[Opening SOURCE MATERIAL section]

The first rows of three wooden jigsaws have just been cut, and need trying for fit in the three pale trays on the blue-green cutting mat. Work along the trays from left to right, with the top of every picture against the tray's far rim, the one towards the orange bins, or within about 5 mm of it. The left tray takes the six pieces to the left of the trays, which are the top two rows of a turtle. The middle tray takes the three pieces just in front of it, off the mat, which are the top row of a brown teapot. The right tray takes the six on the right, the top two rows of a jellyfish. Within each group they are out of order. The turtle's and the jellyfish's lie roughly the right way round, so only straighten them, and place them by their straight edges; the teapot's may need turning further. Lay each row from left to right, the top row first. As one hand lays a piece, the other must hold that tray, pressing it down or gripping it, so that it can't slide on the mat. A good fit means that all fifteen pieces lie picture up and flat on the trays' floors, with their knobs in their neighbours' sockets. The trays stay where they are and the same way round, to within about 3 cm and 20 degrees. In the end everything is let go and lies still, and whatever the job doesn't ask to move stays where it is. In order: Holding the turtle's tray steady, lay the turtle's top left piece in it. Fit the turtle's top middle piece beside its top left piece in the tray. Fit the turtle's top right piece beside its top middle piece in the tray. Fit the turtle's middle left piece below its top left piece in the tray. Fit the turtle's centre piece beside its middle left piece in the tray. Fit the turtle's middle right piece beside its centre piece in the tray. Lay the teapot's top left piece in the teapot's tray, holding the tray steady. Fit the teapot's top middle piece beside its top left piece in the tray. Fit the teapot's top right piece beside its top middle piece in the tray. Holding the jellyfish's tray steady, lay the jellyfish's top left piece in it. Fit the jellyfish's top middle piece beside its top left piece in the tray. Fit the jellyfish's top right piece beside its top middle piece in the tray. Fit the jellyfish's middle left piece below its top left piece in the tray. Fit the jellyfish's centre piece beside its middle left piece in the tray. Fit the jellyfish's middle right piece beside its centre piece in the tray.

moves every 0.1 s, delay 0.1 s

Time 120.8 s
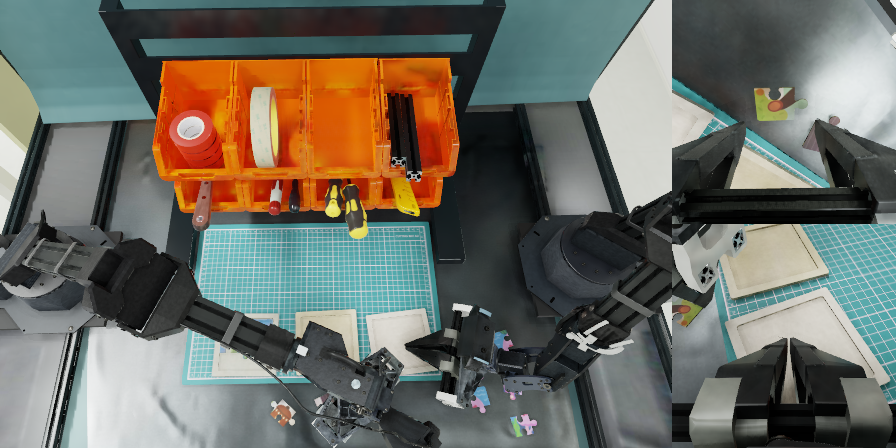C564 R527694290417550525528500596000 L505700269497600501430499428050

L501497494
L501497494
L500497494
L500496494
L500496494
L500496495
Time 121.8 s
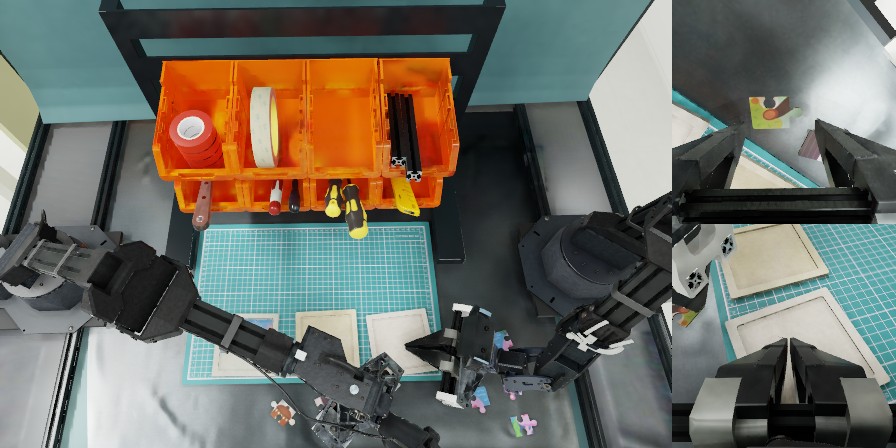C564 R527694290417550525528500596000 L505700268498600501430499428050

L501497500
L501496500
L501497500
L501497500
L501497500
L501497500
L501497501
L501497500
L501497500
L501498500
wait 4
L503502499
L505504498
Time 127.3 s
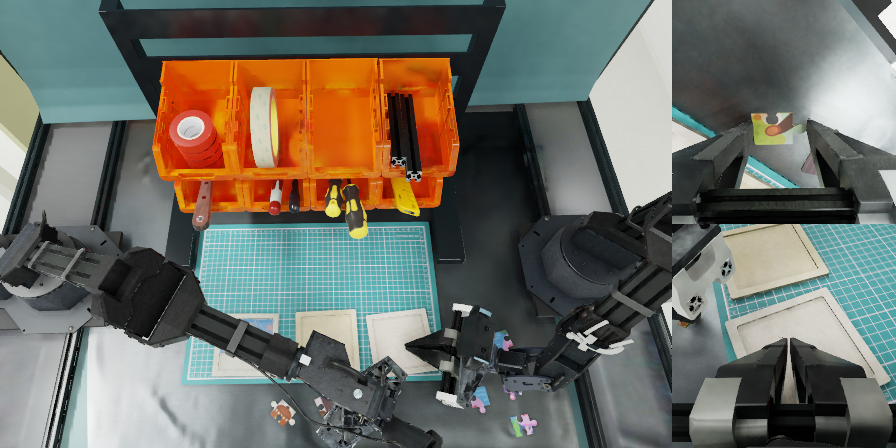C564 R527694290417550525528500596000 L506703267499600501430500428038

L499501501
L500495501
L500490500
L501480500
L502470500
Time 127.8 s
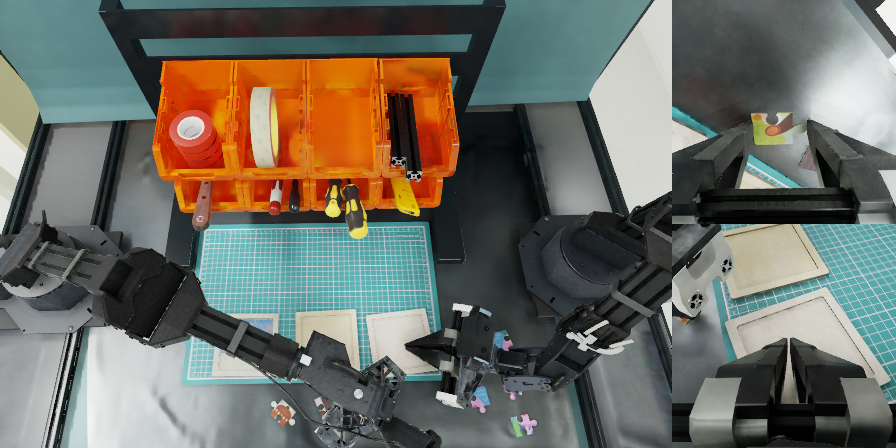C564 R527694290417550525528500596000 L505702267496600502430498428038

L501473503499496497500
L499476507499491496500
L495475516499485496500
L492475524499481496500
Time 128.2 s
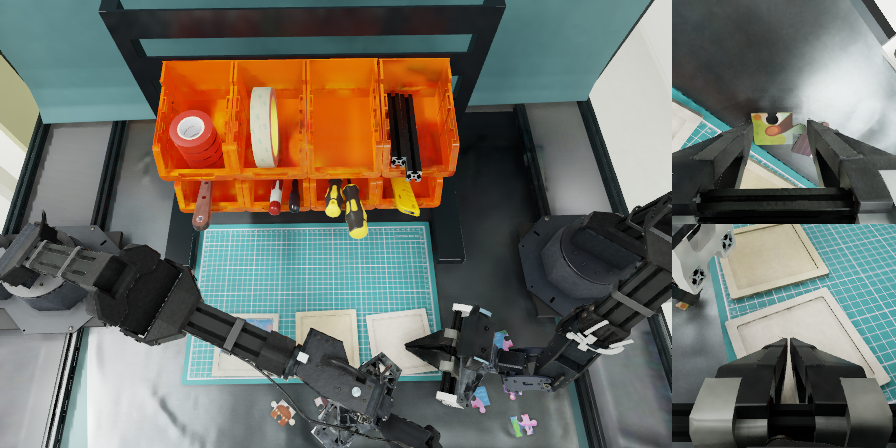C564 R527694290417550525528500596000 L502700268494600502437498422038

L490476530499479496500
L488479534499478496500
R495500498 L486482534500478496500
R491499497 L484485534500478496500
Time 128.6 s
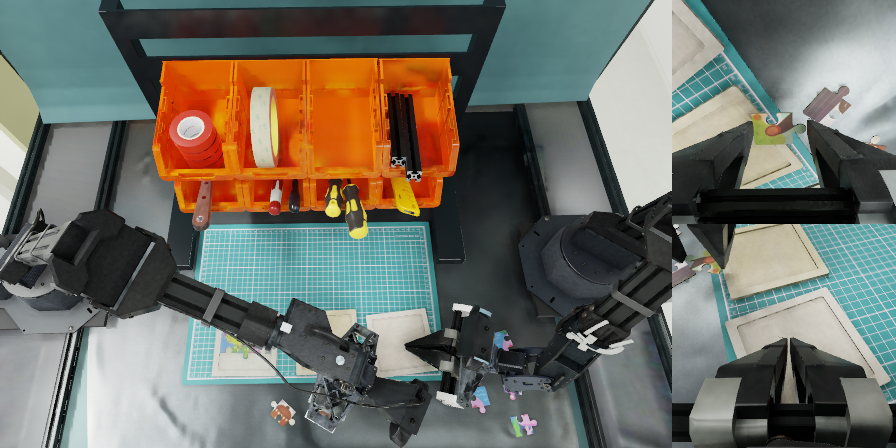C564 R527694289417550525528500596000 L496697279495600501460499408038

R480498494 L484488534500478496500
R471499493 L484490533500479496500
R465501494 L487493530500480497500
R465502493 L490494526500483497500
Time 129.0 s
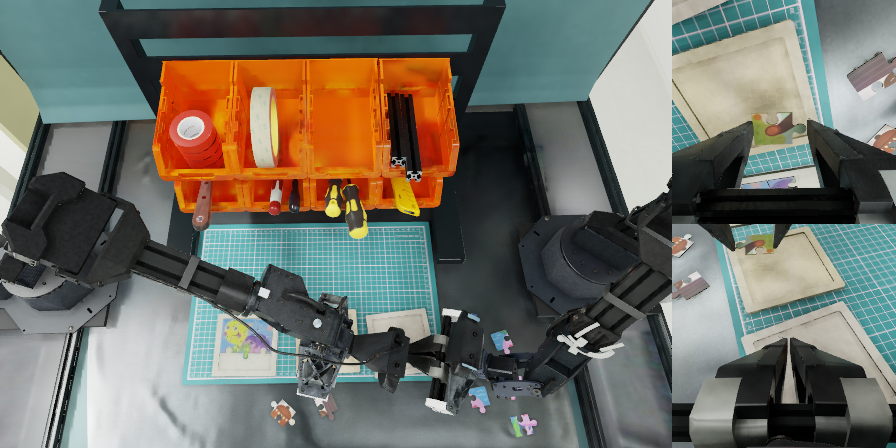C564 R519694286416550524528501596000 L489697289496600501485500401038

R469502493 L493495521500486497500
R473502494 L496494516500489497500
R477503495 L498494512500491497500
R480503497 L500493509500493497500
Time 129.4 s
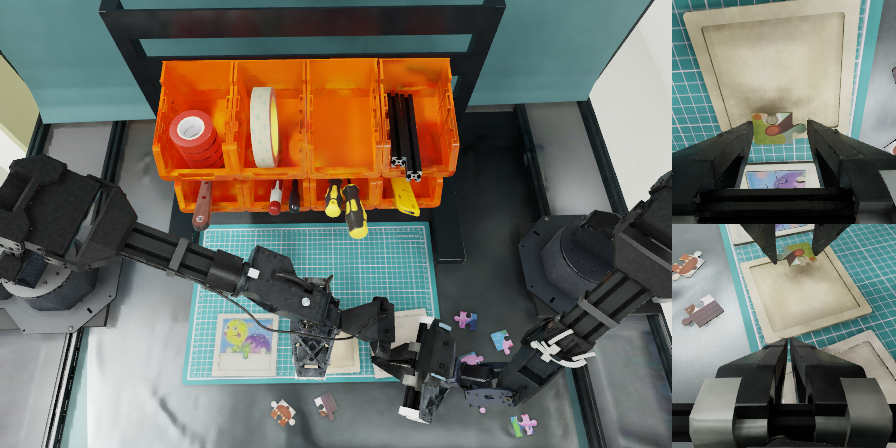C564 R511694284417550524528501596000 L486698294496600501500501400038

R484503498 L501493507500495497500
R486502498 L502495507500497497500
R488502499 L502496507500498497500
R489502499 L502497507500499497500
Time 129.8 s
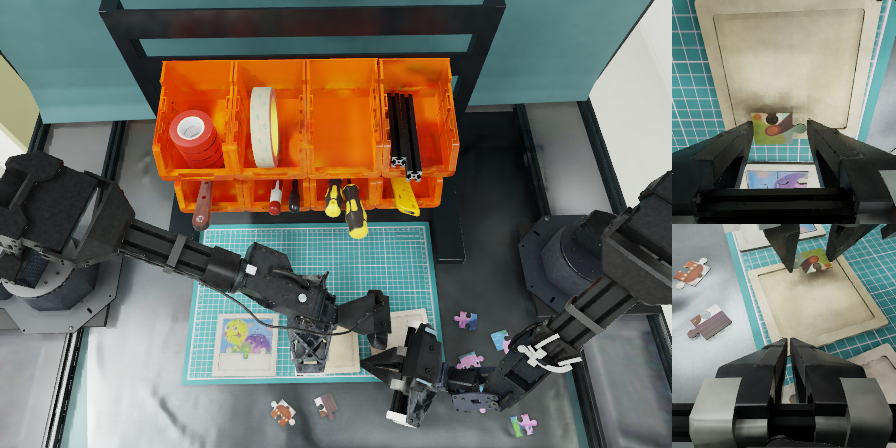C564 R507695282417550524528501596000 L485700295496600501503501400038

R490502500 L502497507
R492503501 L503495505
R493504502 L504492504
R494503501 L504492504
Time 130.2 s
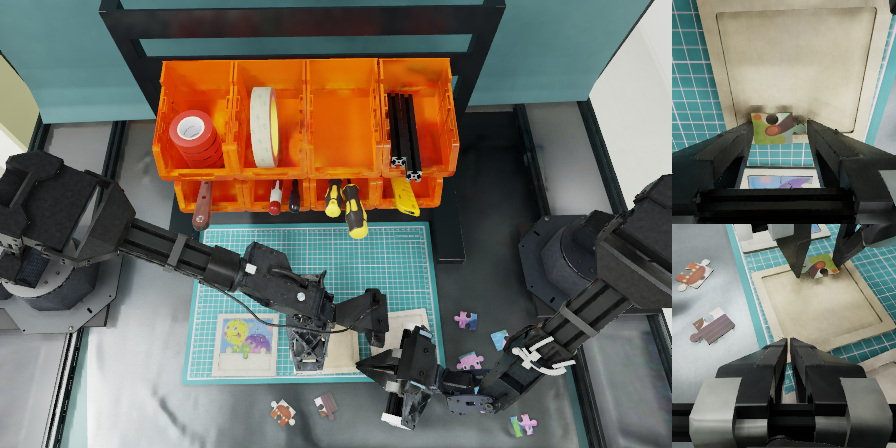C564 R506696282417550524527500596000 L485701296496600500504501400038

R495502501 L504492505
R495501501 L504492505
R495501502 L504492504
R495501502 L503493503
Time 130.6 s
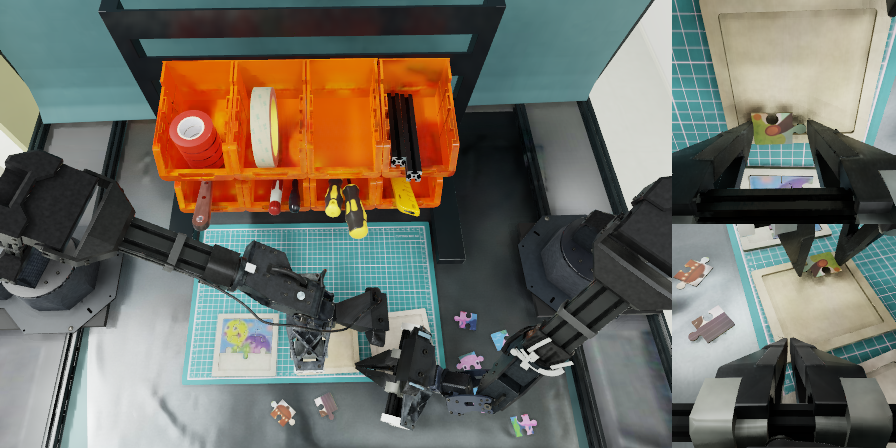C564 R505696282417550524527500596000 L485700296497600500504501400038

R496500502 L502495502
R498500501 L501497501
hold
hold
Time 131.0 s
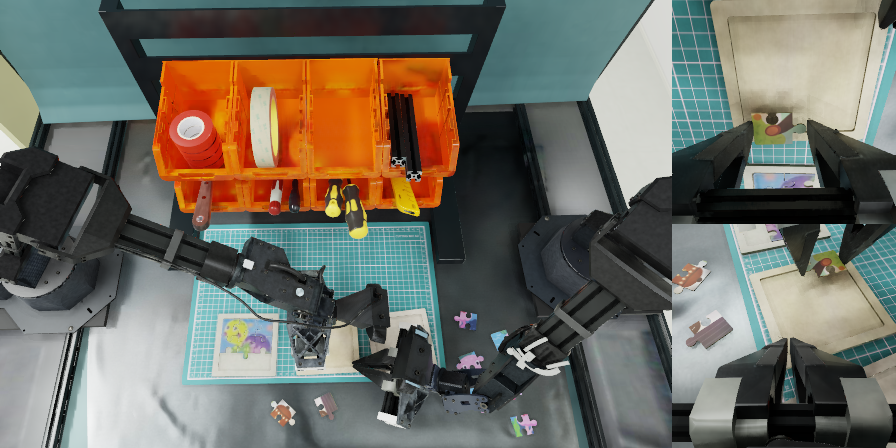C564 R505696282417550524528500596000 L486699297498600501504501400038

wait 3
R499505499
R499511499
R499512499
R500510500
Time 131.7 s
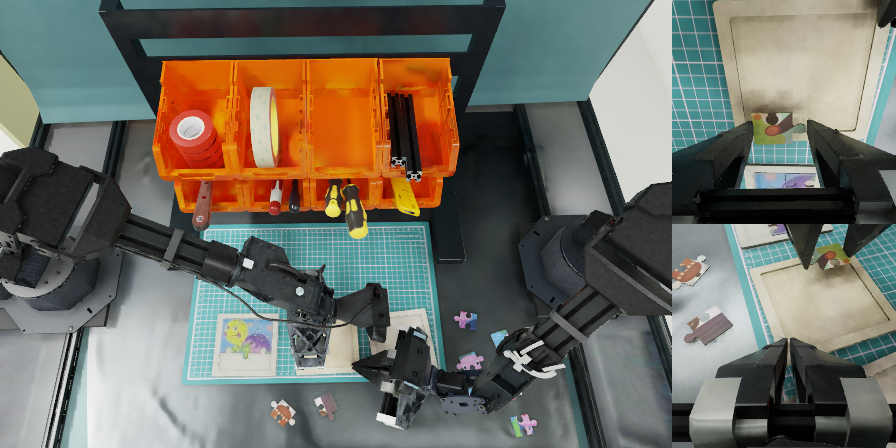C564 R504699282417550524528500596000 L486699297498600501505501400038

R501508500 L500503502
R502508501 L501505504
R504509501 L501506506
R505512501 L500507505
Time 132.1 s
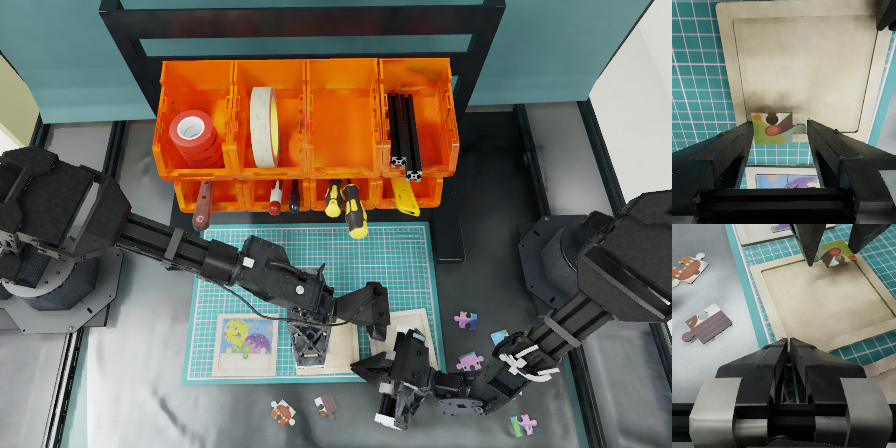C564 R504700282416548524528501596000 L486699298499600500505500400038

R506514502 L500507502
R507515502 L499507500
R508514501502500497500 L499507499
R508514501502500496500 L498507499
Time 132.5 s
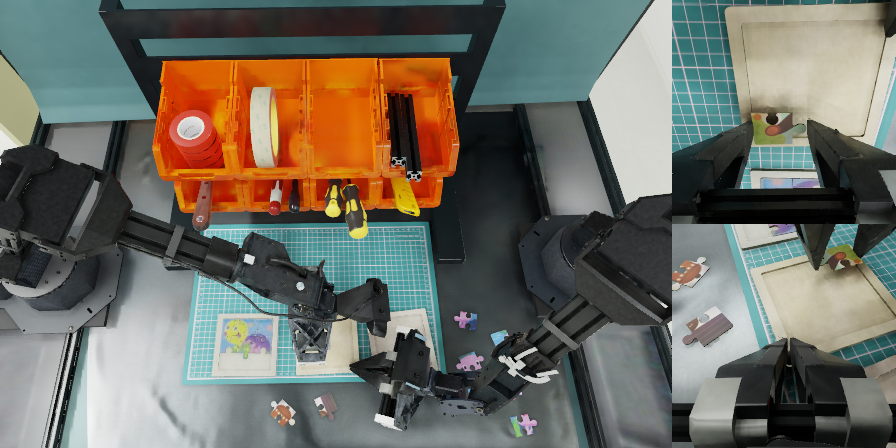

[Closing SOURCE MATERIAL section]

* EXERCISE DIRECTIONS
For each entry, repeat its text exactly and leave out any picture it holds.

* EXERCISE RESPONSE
The first rows of three wooden jigsaws have just been cut, and need trying for fit in the three pale trays on the blue-green cutting mat. Work along the trays from left to right, with the top of every picture against the tray's far rim, the one towards the orange bins, or within about 5 mm of it. The left tray takes the six pieces to the left of the trays, which are the top two rows of a turtle. The middle tray takes the three pieces just in front of it, off the mat, which are the top row of a brown teapot. The right tray takes the six on the right, the top two rows of a jellyfish. Within each group they are out of order. The turtle's and the jellyfish's lie roughly the right way round, so only straighten them, and place them by their straight edges; the teapot's may need turning further. Lay each row from left to right, the top row first. As one hand lays a piece, the other must hold that tray, pressing it down or gripping it, so that it can't slide on the mat. A good fit means that all fifteen pieces lie picture up and flat on the trays' floors, with their knobs in their neighbours' sockets. The trays stay where they are and the same way round, to within about 3 cm and 20 degrees. In the end everything is let go and lies still, and whatever the job doesn't ask to move stays where it is. In order: Holding the turtle's tray steady, lay the turtle's top left piece in it. Fit the turtle's top middle piece beside its top left piece in the tray. Fit the turtle's top right piece beside its top middle piece in the tray. Fit the turtle's middle left piece below its top left piece in the tray. Fit the turtle's centre piece beside its middle left piece in the tray. Fit the turtle's middle right piece beside its centre piece in the tray. Lay the teapot's top left piece in the teapot's tray, holding the tray steady. Fit the teapot's top middle piece beside its top left piece in the tray. Fit the teapot's top right piece beside its top middle piece in the tray. Holding the jellyfish's tray steady, lay the jellyfish's top left piece in it. Fit the jellyfish's top middle piece beside its top left piece in the tray. Fit the jellyfish's top right piece beside its top middle piece in the tray. Fit the jellyfish's middle left piece below its top left piece in the tray. Fit the jellyfish's centre piece beside its middle left piece in the tray. Fit the jellyfish's middle right piece beside its centre piece in the tray.

moves every 0.1 s, delay 0.1 s

Time 120.8 s
C564 R527694290417550525528500596000 L505700269497600501430499428050

L501497494
L501497494
L500497494
L500496494
L500496494
L500496495
Time 121.8 s
C564 R527694290417550525528500596000 L505700268498600501430499428050

L501497500
L501496500
L501497500
L501497500
L501497500
L501497500
L501497501
L501497500
L501497500
L501498500
wait 4
L503502499
L505504498
Time 127.3 s
C564 R527694290417550525528500596000 L506703267499600501430500428038

L499501501
L500495501
L500490500
L501480500
L502470500
Time 127.8 s
C564 R527694290417550525528500596000 L505702267496600502430498428038

L501473503499496497500
L499476507499491496500
L495475516499485496500
L492475524499481496500
Time 128.2 s
C564 R527694290417550525528500596000 L502700268494600502437498422038

L490476530499479496500
L488479534499478496500
R495500498 L486482534500478496500
R491499497 L484485534500478496500
Time 128.6 s
C564 R527694289417550525528500596000 L496697279495600501460499408038

R480498494 L484488534500478496500
R471499493 L484490533500479496500
R465501494 L487493530500480497500
R465502493 L490494526500483497500
Time 129.0 s
C564 R519694286416550524528501596000 L489697289496600501485500401038

R469502493 L493495521500486497500
R473502494 L496494516500489497500
R477503495 L498494512500491497500
R480503497 L500493509500493497500
Time 129.4 s
C564 R511694284417550524528501596000 L486698294496600501500501400038

R484503498 L501493507500495497500
R486502498 L502495507500497497500
R488502499 L502496507500498497500
R489502499 L502497507500499497500
Time 129.8 s
C564 R507695282417550524528501596000 L485700295496600501503501400038

R490502500 L502497507
R492503501 L503495505
R493504502 L504492504
R494503501 L504492504
Time 130.2 s
C564 R506696282417550524527500596000 L485701296496600500504501400038

R495502501 L504492505
R495501501 L504492505
R495501502 L504492504
R495501502 L503493503
Time 130.6 s
C564 R505696282417550524527500596000 L485700296497600500504501400038

R496500502 L502495502
R498500501 L501497501
hold
hold
Time 131.0 s
C564 R505696282417550524528500596000 L486699297498600501504501400038

wait 3
R499505499
R499511499
R499512499
R500510500
Time 131.7 s
C564 R504699282417550524528500596000 L486699297498600501505501400038

R501508500 L500503502
R502508501 L501505504
R504509501 L501506506
R505512501 L500507505
Time 132.1 s
C564 R504700282416548524528501596000 L486699298499600500505500400038

R506514502 L500507502
R507515502 L499507500
R508514501502500497500 L499507499
R508514501502500496500 L498507499
Time 132.5 s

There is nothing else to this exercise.